Friedman’s relationship with Curious dates back almost a decade. In 2010, she had a residency there; four years later, she and artistic director Chip Walton received a commission from the National New Play Network to develop The Luckiest People. Now the company is mounting Your Best One, a sequel and another world premiere, and it’s a pleasure to encounter these characters again and deepen our understanding of them.
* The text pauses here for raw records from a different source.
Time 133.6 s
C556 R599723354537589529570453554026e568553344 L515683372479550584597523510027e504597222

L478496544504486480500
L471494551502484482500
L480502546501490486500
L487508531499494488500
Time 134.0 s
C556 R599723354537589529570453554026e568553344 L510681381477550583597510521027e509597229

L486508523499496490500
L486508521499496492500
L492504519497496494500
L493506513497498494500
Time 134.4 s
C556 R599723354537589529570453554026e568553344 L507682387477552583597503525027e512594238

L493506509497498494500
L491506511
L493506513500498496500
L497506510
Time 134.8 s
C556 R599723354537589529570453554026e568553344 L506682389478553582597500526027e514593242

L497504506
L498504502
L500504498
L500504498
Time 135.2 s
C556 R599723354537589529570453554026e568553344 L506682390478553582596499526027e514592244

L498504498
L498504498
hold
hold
This is a quiet, deep story about parents and children, what constitutes family, people groping for love and not quite sure that they can find it in each other, or even that they deserve it — and director Dee Covington allows it to unfold gently in all its unsentimental sweetness. The core characters are the same as before, and at the same time changed. Richard, who once balked at the idea of Oscar coming to live with him, urges his father to do exactly that. Ever dutiful, he tends to his father while longing for the love he once had with David. Erik Sandvold’s strong, restrained performance as Richard provides the backbone of the evening. Josh, the child Richard hesitated too long to adopt, appears as a teenager, cocky, vulnerable and devoted to his adoptive dad while at the same time stirring up various kinds of trouble. John Jurcheck does well as David, the loving and exasperated father, and Colin Covert gives a charming, lively performance in the role of Josh. Laura, a loud and animated Karen Slack, who occasionally cracks to reveal the character’s vulnerability, is fighting her (never seen) Chinese husband for custody of their young child.

Oscar, with his endless complaints and meaningless little eruptions of rage, is the most detailed and lovingly drawn character in the script; Randy Moore plays him, and when he’s on stage, everything quickens to life. Moore is so present and grounded that you find yourself mesmerized just watching him eat a sandwich or jamming his fingers angrily at the television remote. When self-centered, cranky Oscar is faced with a family crisis, he makes an extraordinarily generous offer. To paraphrase Shakespeare: Who would have thought the old man had so much love in him? But while I found this moment touching, I had a little trouble buying Oscar’s gesture — and also absorbing what it revealed about the family’s enormous wealth.

Your Best One stands well on it own, but it works even better if you remember The Luckiest People. Over the past three years, Curious has been selecting interesting writers for the company’s serial storytelling project — Quiara Alegría Hudes and Tarell Alvin McCraney among them — and presenting a trio of each writer’s plays. I’m anxious to see what happens when Friedman unveils the last work in her trilogy.

Your Best One, presented by Curious Theatre Company through June 10, 1080 Acoma Street, 303-623-0524, curioustheatre.org.